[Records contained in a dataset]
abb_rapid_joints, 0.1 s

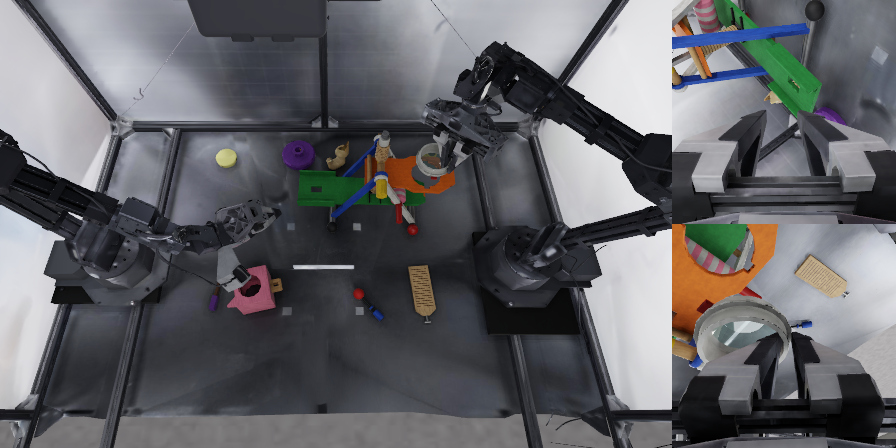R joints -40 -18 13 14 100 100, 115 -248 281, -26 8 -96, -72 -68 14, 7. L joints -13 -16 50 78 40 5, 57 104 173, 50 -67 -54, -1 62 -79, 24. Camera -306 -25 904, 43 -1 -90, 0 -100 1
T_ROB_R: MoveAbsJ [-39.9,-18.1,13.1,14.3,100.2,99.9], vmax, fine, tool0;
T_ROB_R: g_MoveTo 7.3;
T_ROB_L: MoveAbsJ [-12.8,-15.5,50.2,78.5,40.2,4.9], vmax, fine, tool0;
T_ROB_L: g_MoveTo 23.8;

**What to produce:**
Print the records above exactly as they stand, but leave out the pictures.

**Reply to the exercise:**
abb_rapid_joints, 0.1 s

R joints -40 -18 13 14 100 100, 115 -248 281, -26 8 -96, -72 -68 14, 7. L joints -13 -16 50 78 40 5, 57 104 173, 50 -67 -54, -1 62 -79, 24. Camera -306 -25 904, 43 -1 -90, 0 -100 1
T_ROB_R: MoveAbsJ [-39.9,-18.1,13.1,14.3,100.2,99.9], vmax, fine, tool0;
T_ROB_R: g_MoveTo 7.3;
T_ROB_L: MoveAbsJ [-12.8,-15.5,50.2,78.5,40.2,4.9], vmax, fine, tool0;
T_ROB_L: g_MoveTo 23.8;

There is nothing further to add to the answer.